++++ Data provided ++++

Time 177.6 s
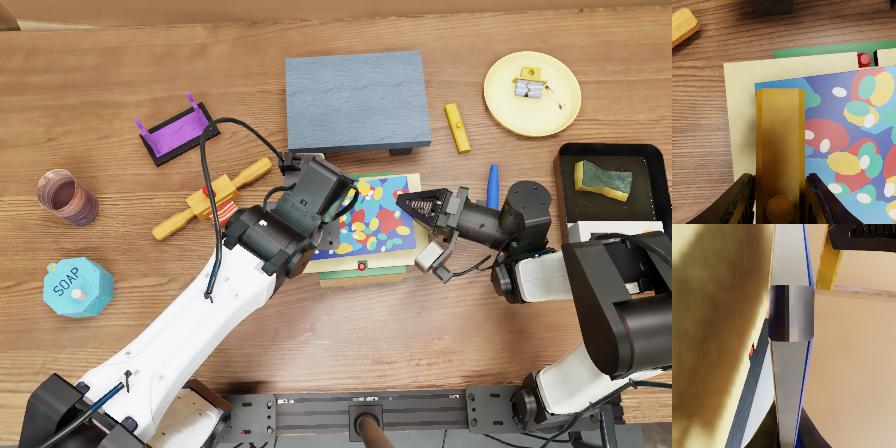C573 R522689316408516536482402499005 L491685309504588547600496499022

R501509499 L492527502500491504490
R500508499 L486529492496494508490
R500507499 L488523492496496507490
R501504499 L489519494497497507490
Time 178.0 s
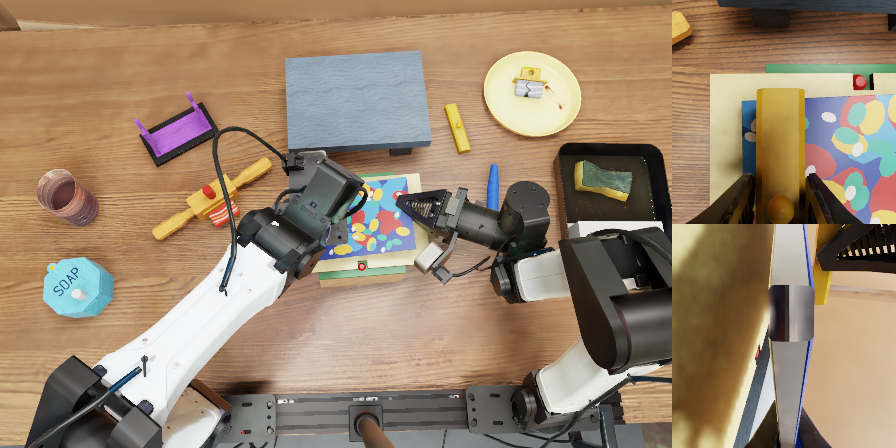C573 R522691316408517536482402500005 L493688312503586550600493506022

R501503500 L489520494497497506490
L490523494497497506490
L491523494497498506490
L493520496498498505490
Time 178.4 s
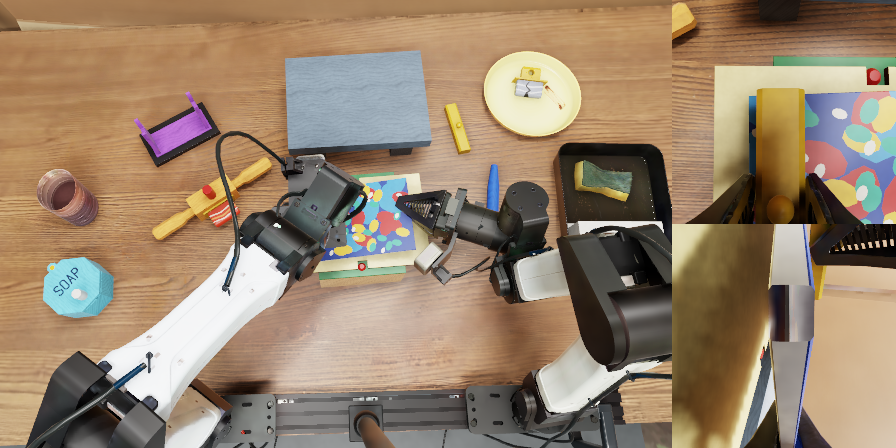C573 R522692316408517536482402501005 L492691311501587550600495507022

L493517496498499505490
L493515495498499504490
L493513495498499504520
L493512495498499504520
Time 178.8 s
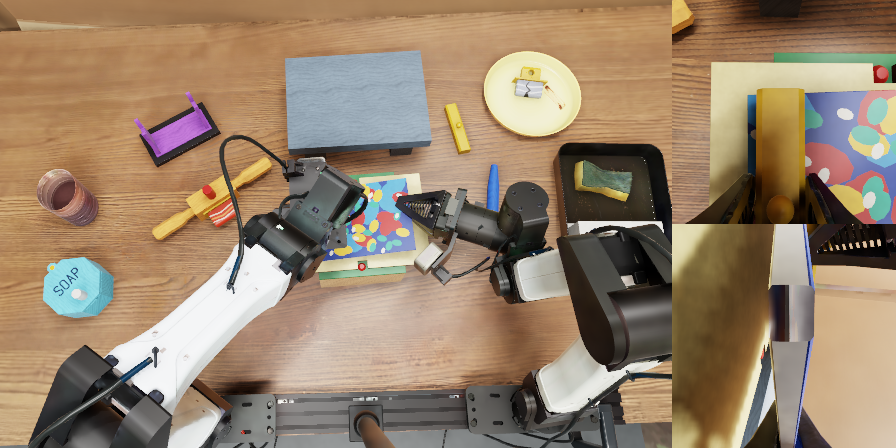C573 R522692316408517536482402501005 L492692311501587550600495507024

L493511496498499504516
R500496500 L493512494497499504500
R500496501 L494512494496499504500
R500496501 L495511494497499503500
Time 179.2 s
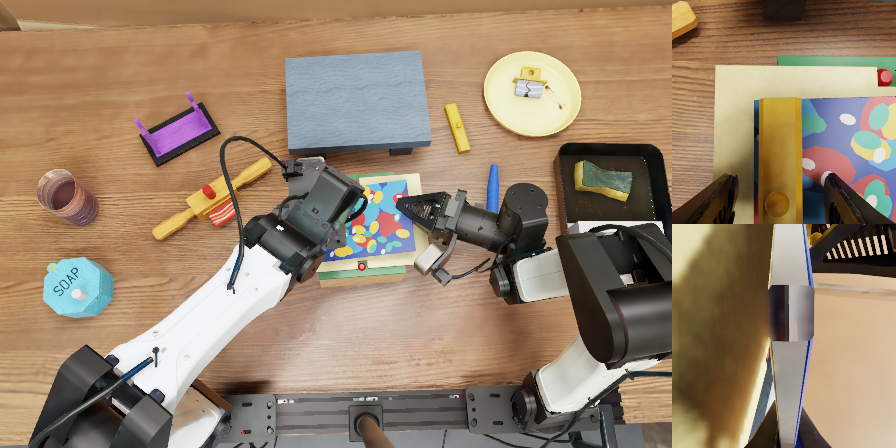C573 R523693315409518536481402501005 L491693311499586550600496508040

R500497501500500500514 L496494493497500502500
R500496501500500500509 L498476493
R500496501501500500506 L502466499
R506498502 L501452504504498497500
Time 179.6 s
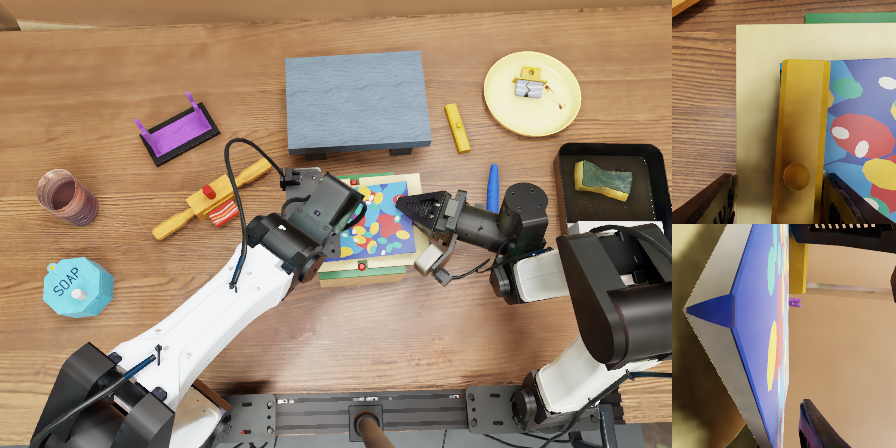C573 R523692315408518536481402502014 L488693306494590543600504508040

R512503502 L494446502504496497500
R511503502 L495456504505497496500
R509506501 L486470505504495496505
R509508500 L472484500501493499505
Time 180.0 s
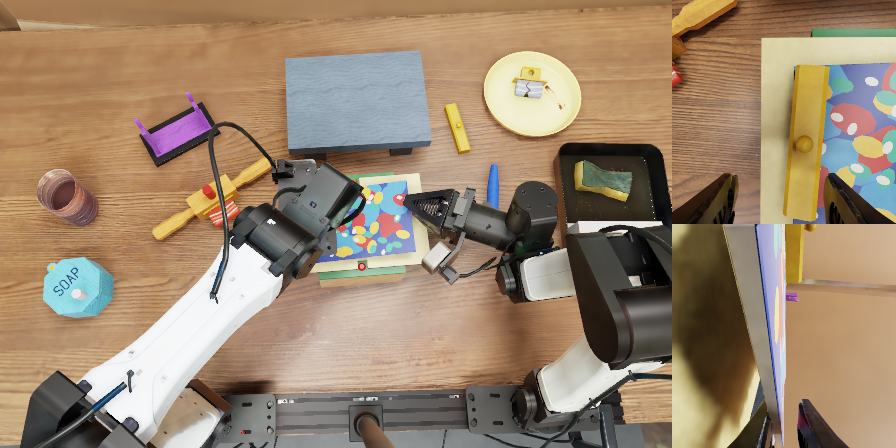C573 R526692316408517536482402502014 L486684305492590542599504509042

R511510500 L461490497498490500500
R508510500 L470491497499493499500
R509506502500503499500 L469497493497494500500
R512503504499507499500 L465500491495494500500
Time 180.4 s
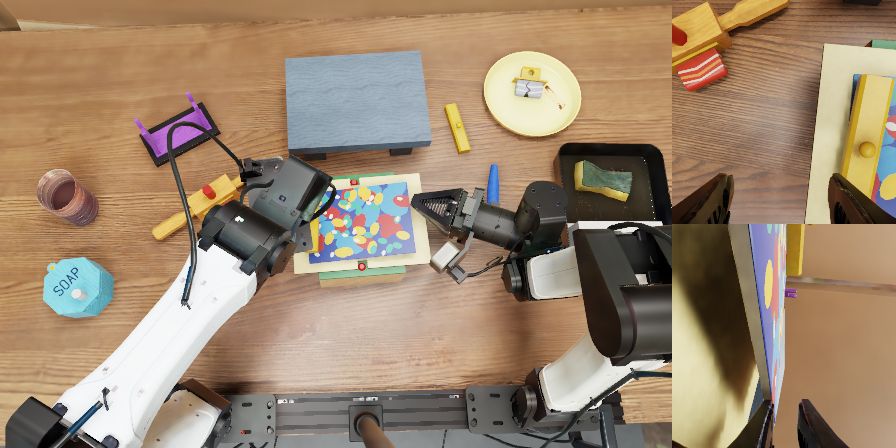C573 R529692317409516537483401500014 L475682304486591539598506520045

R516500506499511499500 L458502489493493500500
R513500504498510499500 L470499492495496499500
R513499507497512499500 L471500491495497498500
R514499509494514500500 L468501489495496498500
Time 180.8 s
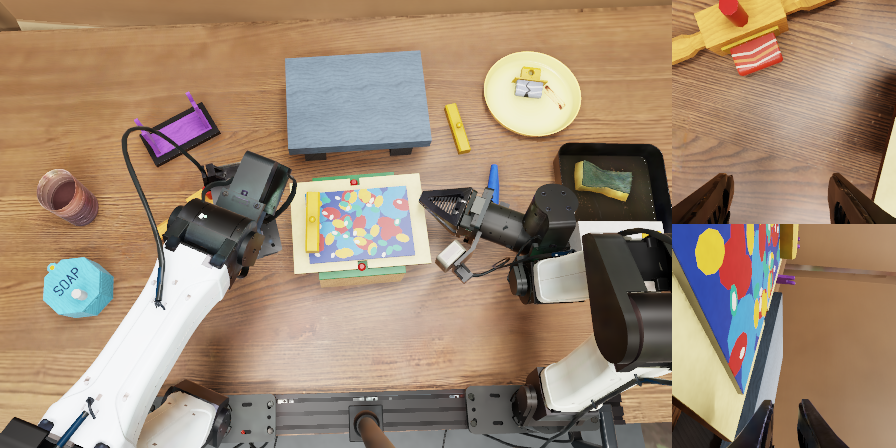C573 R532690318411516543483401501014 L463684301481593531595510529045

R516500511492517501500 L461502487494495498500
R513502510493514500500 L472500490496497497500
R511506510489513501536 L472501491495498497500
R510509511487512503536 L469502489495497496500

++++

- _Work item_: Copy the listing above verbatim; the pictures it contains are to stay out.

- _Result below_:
Time 177.6 s
C573 R522689316408516536482402499005 L491685309504588547600496499022

R501509499 L492527502500491504490
R500508499 L486529492496494508490
R500507499 L488523492496496507490
R501504499 L489519494497497507490
Time 178.0 s
C573 R522691316408517536482402500005 L493688312503586550600493506022

R501503500 L489520494497497506490
L490523494497497506490
L491523494497498506490
L493520496498498505490
Time 178.4 s
C573 R522692316408517536482402501005 L492691311501587550600495507022

L493517496498499505490
L493515495498499504490
L493513495498499504520
L493512495498499504520
Time 178.8 s
C573 R522692316408517536482402501005 L492692311501587550600495507024

L493511496498499504516
R500496500 L493512494497499504500
R500496501 L494512494496499504500
R500496501 L495511494497499503500
Time 179.2 s
C573 R523693315409518536481402501005 L491693311499586550600496508040

R500497501500500500514 L496494493497500502500
R500496501500500500509 L498476493
R500496501501500500506 L502466499
R506498502 L501452504504498497500
Time 179.6 s
C573 R523692315408518536481402502014 L488693306494590543600504508040

R512503502 L494446502504496497500
R511503502 L495456504505497496500
R509506501 L486470505504495496505
R509508500 L472484500501493499505
Time 180.0 s
C573 R526692316408517536482402502014 L486684305492590542599504509042

R511510500 L461490497498490500500
R508510500 L470491497499493499500
R509506502500503499500 L469497493497494500500
R512503504499507499500 L465500491495494500500
Time 180.4 s
C573 R529692317409516537483401500014 L475682304486591539598506520045

R516500506499511499500 L458502489493493500500
R513500504498510499500 L470499492495496499500
R513499507497512499500 L471500491495497498500
R514499509494514500500 L468501489495496498500
Time 180.8 s
C573 R532690318411516543483401501014 L463684301481593531595510529045

R516500511492517501500 L461502487494495498500
R513502510493514500500 L472500490496497497500
R511506510489513501536 L472501491495498497500
R510509511487512503536 L469502489495497496500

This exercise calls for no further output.